The harbor porpoise has all of these characteristics — spade shaped teeth, rounded head, and a triangular dorsal fin. They are generally a uniform grey color and are on the very small side —from four and a half to six feet, and only get to about 120 pounds. To me, they look like a mini-version of a bottlenose dolphin without the beak, as if a bottlenose somehow lost its nose. Harbor porpoises are not gregarious like other species of dolphins and can be elusive. They are found in temperate waters in the northern hemisphere strictly along coastlines (hence the name “harbor” porpoise), and while dives over 600 feet deep have been recorded, they frequently stay near the surface and make frequent, shallow dives.
Dall’s porpoises are not much larger than a harbor porpoise — they grow up to seven feet long — but have a much more striking pattern of black and white, and also have a distinctive, stocky body shape. They are incredibly fast and can reach speeds of about 55 knots, making them the fastest porpoise. Dall’s porpoises are consistently seen traveling at high speeds out on the water, and their very triangular dorsal fin make a unique rooster tail pattern in the water when they are cruising. They are frequently observed more by sailors than the harbor porpoise. Dall’s porpoises can only be found in the North Pacific, though they do venture out past the coasts to the high seas.

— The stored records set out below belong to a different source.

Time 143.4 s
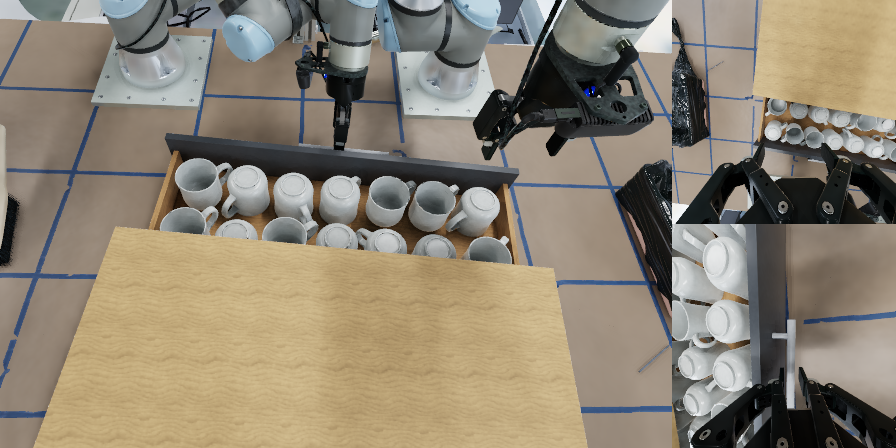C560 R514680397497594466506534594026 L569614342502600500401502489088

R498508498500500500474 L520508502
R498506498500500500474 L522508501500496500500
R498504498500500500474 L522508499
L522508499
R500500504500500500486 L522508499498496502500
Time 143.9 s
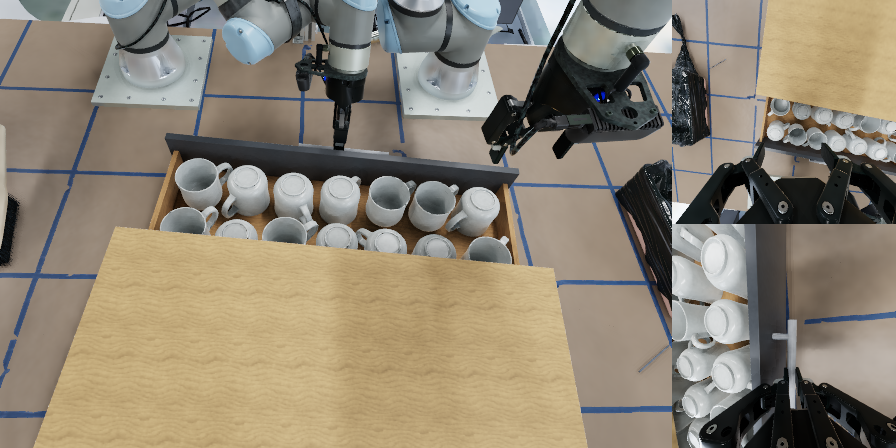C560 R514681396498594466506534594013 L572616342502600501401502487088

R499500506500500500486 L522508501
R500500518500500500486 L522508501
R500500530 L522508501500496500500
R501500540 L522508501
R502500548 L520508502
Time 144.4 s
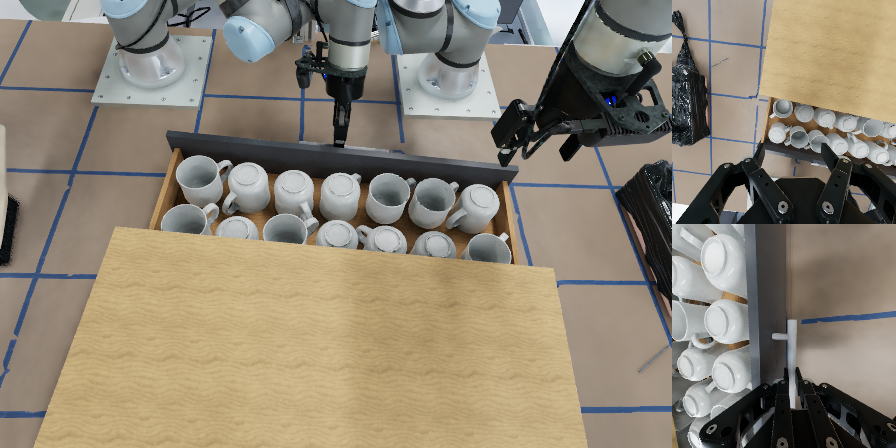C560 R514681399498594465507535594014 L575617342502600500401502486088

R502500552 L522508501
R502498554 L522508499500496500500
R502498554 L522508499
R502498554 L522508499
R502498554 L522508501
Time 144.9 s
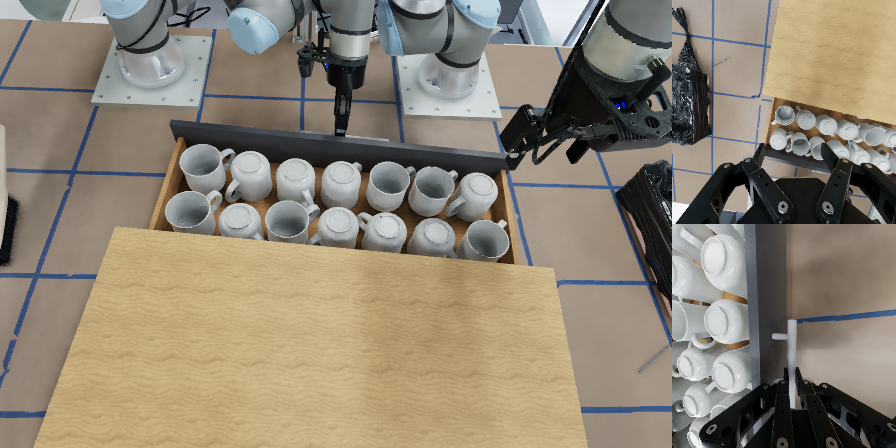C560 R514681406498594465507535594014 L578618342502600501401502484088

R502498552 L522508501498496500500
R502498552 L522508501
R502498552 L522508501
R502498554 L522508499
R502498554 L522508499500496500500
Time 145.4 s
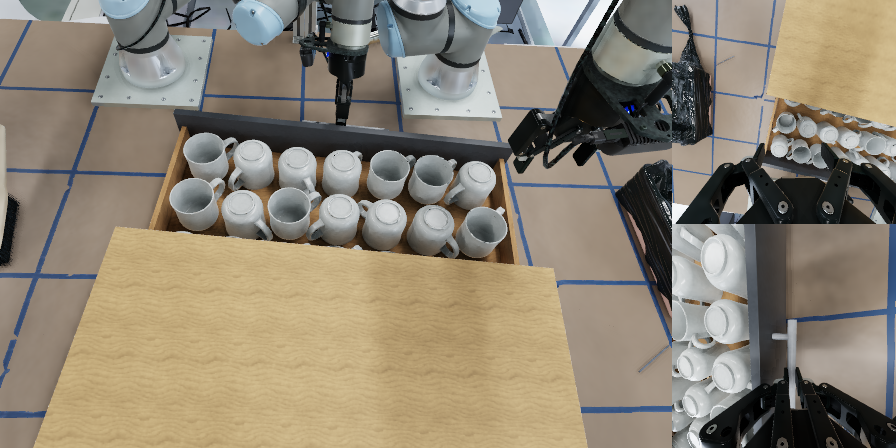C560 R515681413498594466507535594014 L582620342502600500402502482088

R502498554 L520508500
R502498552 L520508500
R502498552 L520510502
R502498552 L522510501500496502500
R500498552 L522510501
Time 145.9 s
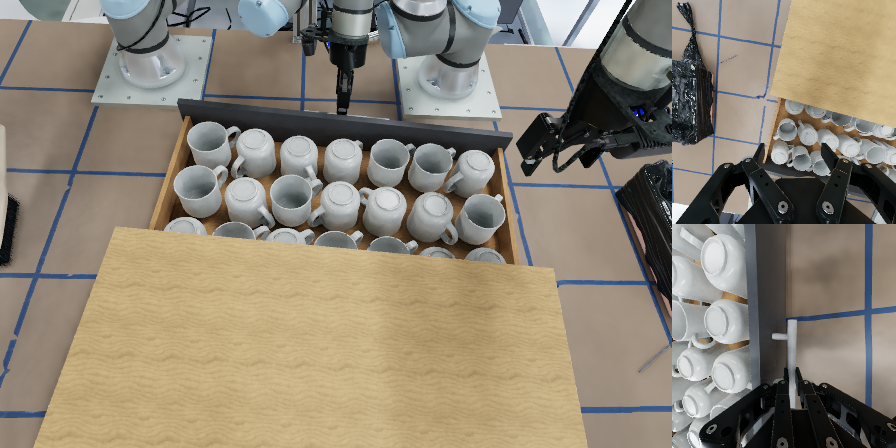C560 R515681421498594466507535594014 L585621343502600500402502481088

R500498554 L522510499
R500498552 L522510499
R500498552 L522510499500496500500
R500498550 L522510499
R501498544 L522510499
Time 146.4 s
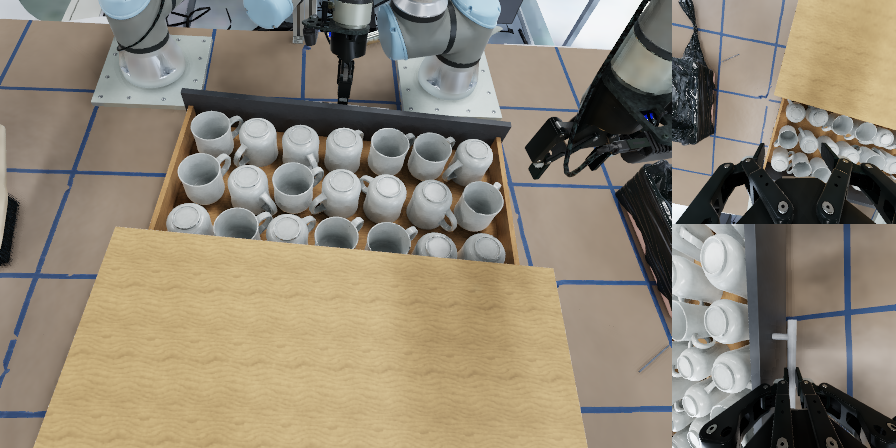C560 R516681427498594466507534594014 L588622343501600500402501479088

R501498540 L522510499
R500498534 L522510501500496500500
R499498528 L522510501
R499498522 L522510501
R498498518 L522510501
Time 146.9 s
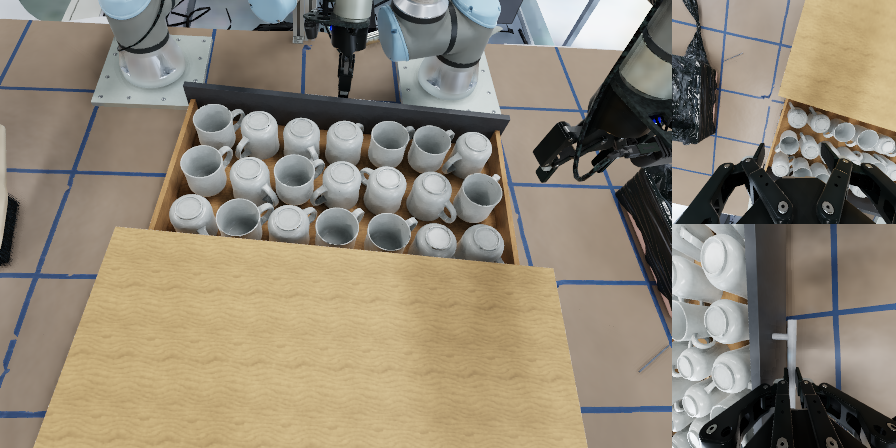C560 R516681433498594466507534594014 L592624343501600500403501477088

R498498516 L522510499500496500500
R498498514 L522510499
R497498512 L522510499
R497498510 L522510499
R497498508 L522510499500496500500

Another fascinating difference between porpoises and dolphins that is in their ability to produce sounds. Dolphins are incredibly talkative and communicate with each other regularly through whistles and clicks. Porpoises are physiologically different in this regard, and so may be unable to produce the same range of noise that dolphins do. This difference may also provide an explanation for why they are so quiet in comparison.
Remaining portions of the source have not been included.